Par Jean-François Vandeuren
Si nous nous fions aux tendances des dernières années, la prémisse de Contagion aurait normalement été un projet rêvé pour tous cinéastes friands de mises en scène chaotiques et on ne peut plus chargées dramatiquement et désireux d’amener la civilisation au bord d’un gouffre qui semblera de plus en plus inévitable. Or, bien qu’entretenant avec vigueur et intelligence une atmosphère de peur et de paranoïa propre à ce type de récits, le résultat s’avère autrement plus intéressant entre les mains d’un réalisateur aussi versatile que Steven Soderbergh, ce dernier abordant la crise en cours d’une manière beaucoup plus posée, mais non moins effrayante, bien au contraire. La présente entreprise propose ainsi une simulation particulièrement réaliste de la diffusion d’un tel état de panique sans que celui-ci n’en vienne jamais à contaminer sa facture esthétique. Contagion débutera du coup alors que nous verrons différents individus retourner dans leurs pays respectifs après avoir contracté un étrange virus lors d’un voyage à Hong Kong, lequel se révélera vite extrêmement contagieux, et surtout mortel. Nous suivrons à partir de ce fameux « jour 2 » l’évolution de la propagation de la maladie à travers le monde sur une période d’un peu plus de quatre mois. Le vingt-deuxième long métrage de Steven Soderbergh s’intéressera dès lors autant aux répercussions sociales que politiques et économiques de ce nouveau fléau à partir des cas plus spécifiques de civils ayant perdu des proches, d’un blogueur cherchant à dénoncer la soi-disant conspiration entourant la gestion de la crise par les instances gouvernementales et les compagnies pharmaceutiques, ainsi que de plusieurs scientifiques et haut placés tentant d’enrayer la menace et de trouver un vaccin le plus rapidement possible.

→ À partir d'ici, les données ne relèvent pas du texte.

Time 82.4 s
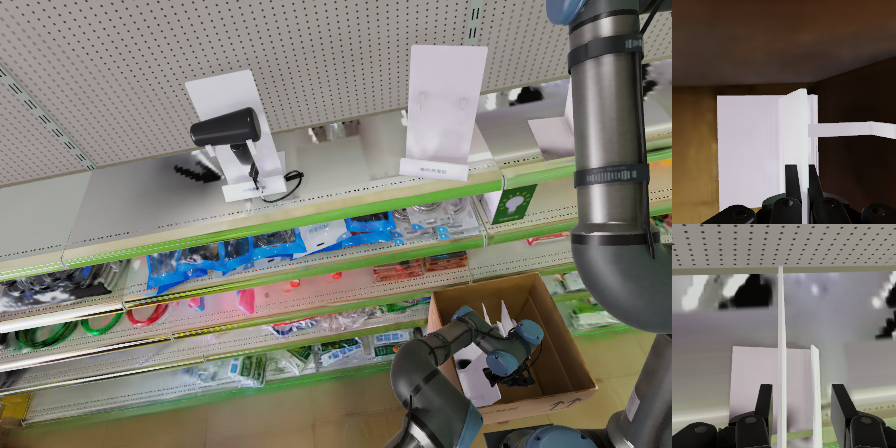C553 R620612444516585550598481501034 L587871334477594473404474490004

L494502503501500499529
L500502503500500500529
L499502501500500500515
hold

Le présent exercice n’est évidemment pas sans rappeler le Outbreak qu’avait signé Wolfgang Petersen en 1995, dans lequel une petite localité des États-Unis était mise en quarantaine après que sa population ait commencé à souffrir des effets d’un virus rappelant la fièvre Ebola. Si la pandémie s’étend ici à l’échelle mondiale, Contagion ne cherche étonnamment jamais à exploiter les codes du suspense traditionnel ou à mettre sur pied diverses sous-intrigues aux visées purement spectaculaires ou mélodramatiques. La démarche de Soderbergh et du scénariste Scott Z. Burns (The Informant!) est d’ailleurs assez similaire à celle qu’avait édifiée le réalisateur pour dresser un portrait pour le moins exhaustif de la guerre contre la drogue dans le brillant Traffic de 2000, s’aventurant de nouveau sur plusieurs fronts afin de faire état d’un long combat contre un ennemi qui semblera le plus souvent invincible. Contagion rapportera dès lors les efforts des hommes et des femmes cherchant par tous les moyens à mettre un terme à cette catastrophe. La prémisse finira ainsi par avoir le dessus sur les personnages alors que Soderbergh fera preuve une fois de plus d’une remarquable méthodologie, accordant une attention au plus menu détail par l’entremise d’images simples, mais on ne peut plus évocatrices, et surtout riches en information. Le but premier de Contagion étant bien entendu de se rapprocher autant que possible de ce à quoi pourrait ressembler une telle épidémie dans la réalité. Le tout tandis que les individus tomberont par milliers, voire par millions, et que les rues normalement grouillantes de vies laisseront progressivement la place à un étalement d’ordures sans précédent et de nombreuses scènes de violence et de pillage.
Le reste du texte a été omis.